— Сотника же Чупрова, магазейного казака Никиту Черных, капрала Трифонова, прислуживавшего в доме коменданта камчадала Алексея Паранчина, и штурмана Герасима Измайлова, кои и после того, как законная власть в Большерецке восторжествовала, продолжали предерзко новую власть хулить, а старую называть законною… — Хрущов перевел дух, и в совершеннейшей тишине заключил: — Всех до одного под крепким караулом из Большерецка вывести и в определенном нами месте держать до особого на то повеления!
Гул прошел по толпе, многие вытянули шеи, ожидая, что Хрущов скажет еще что-нибудь, многие шепотом и вполголоса стали расспрашивать друг друга: о чем это он сказал в самом конце своей речи? Куда это отправят Чупрова и Трифонова с их товарищами? Что значит до особого повеления и каким будет это повеление? Но вслух, громко никто ничего не сказал.
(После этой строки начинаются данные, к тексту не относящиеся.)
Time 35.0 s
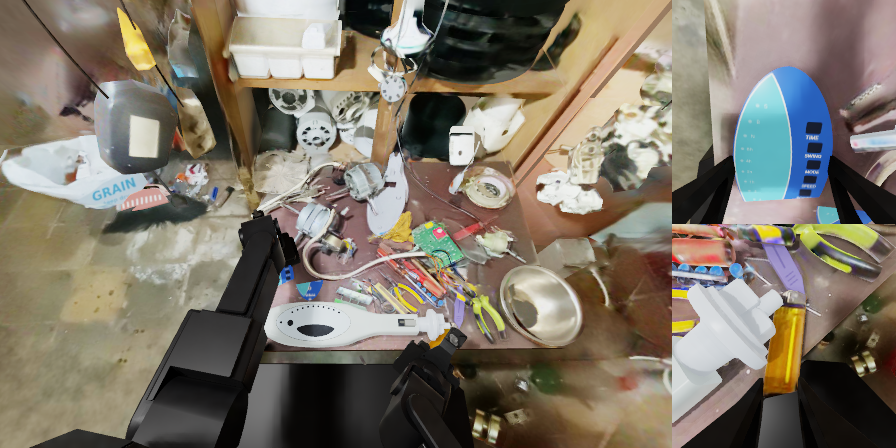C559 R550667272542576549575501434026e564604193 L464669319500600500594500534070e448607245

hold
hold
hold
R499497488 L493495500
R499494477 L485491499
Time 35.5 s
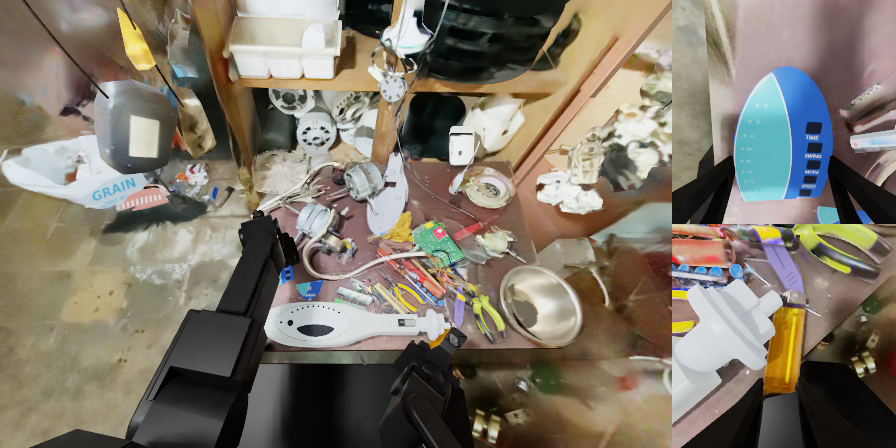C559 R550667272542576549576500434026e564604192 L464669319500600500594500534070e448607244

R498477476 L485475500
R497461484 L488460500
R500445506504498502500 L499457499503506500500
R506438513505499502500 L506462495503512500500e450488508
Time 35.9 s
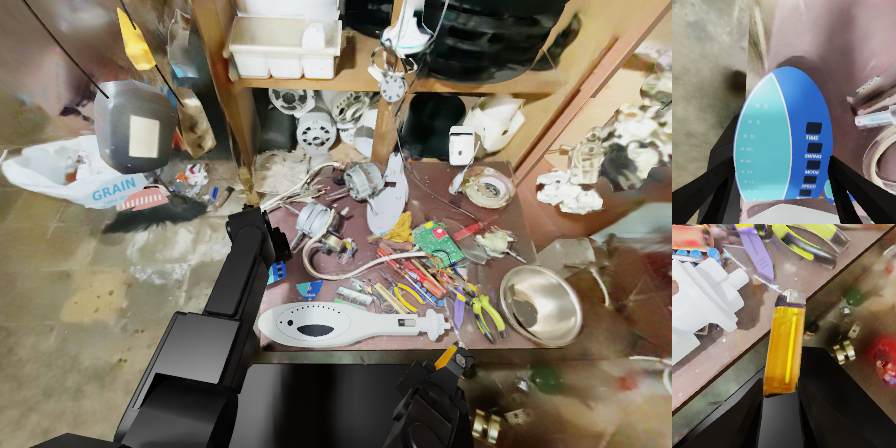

Так и разошлись с площади молча, косо поглядывая на УХОДЯЩИХ в канцелярию судей и на то, как загоняют обратно в церковь пятерых оставленных под стражей.
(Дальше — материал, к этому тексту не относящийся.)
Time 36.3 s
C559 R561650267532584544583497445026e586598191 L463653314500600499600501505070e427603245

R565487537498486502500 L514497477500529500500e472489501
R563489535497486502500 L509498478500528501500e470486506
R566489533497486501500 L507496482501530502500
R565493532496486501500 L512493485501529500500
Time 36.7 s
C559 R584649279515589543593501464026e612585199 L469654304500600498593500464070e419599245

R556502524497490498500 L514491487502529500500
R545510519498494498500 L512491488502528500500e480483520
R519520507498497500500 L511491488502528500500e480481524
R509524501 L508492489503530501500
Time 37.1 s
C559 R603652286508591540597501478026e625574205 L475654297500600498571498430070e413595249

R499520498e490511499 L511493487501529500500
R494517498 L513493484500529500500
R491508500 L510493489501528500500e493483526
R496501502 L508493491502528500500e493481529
— И все же должен сказать тебе, Петр Федорович, что ты поступил неправильно, отпустив на волю три десятка здоровых мужиков, которые и без оружия смогут учинить немалую диверсию, коль оставил их в нашем тылу, — с досадой и злостью проговорил Беньовский, как только все они после суда вошли в канцелярию.
— Каким же образом? — раздраженно спросил его Хрущов, и было видно, что продолжают они спор, начатый задолго до этого, по-видимому, еще когда собрались в канцелярии перед судом, чтобы договориться о предстоящей процедуре и решить, какой приговор будет справедливым.
— А таким вот образом: придут в Большерецк воинские команды из других острожков да и вооружат сих оставшихся ружьями да саблями. И станет у нас на три десятка недругов больше, — ответил Беньовский.
И Хрущов, понимая его правоту и все же не желая поддаваться, спросил:
— Что же ты их пострелять приказал бы, что ли? — и, склонив голову набок, долго смотрел на Беньовского, будто видел его в первый раз и хотел получше запомнить.
Беньовский горько усмехнулся и сказал:
— Апостол Матвей пусть ответит тебе Петр: «Не надежен для царствия божия взявшийся за плуг и оглядывающийся назад!»
Хрущов, выслушав, только бровь приподнял и, по давней своей привычке спорить с Беньовским ни в чем ему не уступая, ответил:
— На дуэлях, Морис, дерутся одинаковым оружием. Ты избрал священное писание. И я хоть в семинариях и не учился, но и этим оружием сражаться с тобою согласен. Апостол Матвей пусть ответит и тебе, Морис: «И по причине умножения беззакония охладеет любовь!» Ты этого хочешь, что ли? И чем же будет твоя новая власть лучше старой, если в первый же день оставишь ты в неволе мужей, отцов и братьев тех, перед кем ты их только что судил?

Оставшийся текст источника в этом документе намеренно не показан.